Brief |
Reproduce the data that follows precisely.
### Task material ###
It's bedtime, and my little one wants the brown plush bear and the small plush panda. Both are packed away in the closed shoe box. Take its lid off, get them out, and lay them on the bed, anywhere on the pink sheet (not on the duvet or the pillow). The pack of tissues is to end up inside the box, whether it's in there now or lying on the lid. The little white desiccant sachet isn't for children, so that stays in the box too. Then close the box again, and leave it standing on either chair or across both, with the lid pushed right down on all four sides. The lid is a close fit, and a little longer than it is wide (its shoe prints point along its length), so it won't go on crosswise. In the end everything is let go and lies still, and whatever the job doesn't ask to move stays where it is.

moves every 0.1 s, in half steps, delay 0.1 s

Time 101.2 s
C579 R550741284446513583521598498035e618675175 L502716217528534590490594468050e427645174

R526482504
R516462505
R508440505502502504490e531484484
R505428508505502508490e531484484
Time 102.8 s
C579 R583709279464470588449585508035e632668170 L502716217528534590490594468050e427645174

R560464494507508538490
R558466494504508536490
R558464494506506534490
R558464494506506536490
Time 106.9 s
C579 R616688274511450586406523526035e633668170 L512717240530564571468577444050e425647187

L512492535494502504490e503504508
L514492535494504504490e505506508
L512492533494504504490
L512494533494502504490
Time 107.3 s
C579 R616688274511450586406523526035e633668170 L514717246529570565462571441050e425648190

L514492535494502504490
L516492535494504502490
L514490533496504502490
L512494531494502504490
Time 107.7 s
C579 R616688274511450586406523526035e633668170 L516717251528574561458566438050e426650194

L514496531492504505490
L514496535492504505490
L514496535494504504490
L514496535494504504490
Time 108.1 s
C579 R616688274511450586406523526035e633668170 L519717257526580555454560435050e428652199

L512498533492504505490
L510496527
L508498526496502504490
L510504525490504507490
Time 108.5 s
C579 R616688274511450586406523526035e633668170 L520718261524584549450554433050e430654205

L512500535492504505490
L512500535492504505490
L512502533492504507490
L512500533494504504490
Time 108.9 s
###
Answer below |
It's bedtime, and my little one wants the brown plush bear and the small plush panda. Both are packed away in the closed shoe box. Take its lid off, get them out, and lay them on the bed, anywhere on the pink sheet (not on the duvet or the pillow). The pack of tissues is to end up inside the box, whether it's in there now or lying on the lid. The little white desiccant sachet isn't for children, so that stays in the box too. Then close the box again, and leave it standing on either chair or across both, with the lid pushed right down on all four sides. The lid is a close fit, and a little longer than it is wide (its shoe prints point along its length), so it won't go on crosswise. In the end everything is let go and lies still, and whatever the job doesn't ask to move stays where it is.

moves every 0.1 s, in half steps, delay 0.1 s

Time 101.2 s
C579 R550741284446513583521598498035e618675175 L502716217528534590490594468050e427645174

R526482504
R516462505
R508440505502502504490e531484484
R505428508505502508490e531484484
Time 102.8 s
C579 R583709279464470588449585508035e632668170 L502716217528534590490594468050e427645174

R560464494507508538490
R558466494504508536490
R558464494506506534490
R558464494506506536490
Time 106.9 s
C579 R616688274511450586406523526035e633668170 L512717240530564571468577444050e425647187

L512492535494502504490e503504508
L514492535494504504490e505506508
L512492533494504504490
L512494533494502504490
Time 107.3 s
C579 R616688274511450586406523526035e633668170 L514717246529570565462571441050e425648190

L514492535494502504490
L516492535494504502490
L514490533496504502490
L512494531494502504490
Time 107.7 s
C579 R616688274511450586406523526035e633668170 L516717251528574561458566438050e426650194

L514496531492504505490
L514496535492504505490
L514496535494504504490
L514496535494504504490
Time 108.1 s
C579 R616688274511450586406523526035e633668170 L519717257526580555454560435050e428652199

L512498533492504505490
L510496527
L508498526496502504490
L510504525490504507490
Time 108.5 s
C579 R616688274511450586406523526035e633668170 L520718261524584549450554433050e430654205

L512500535492504505490
L512500535492504505490
L512502533492504507490
L512500533494504504490
Time 108.9 s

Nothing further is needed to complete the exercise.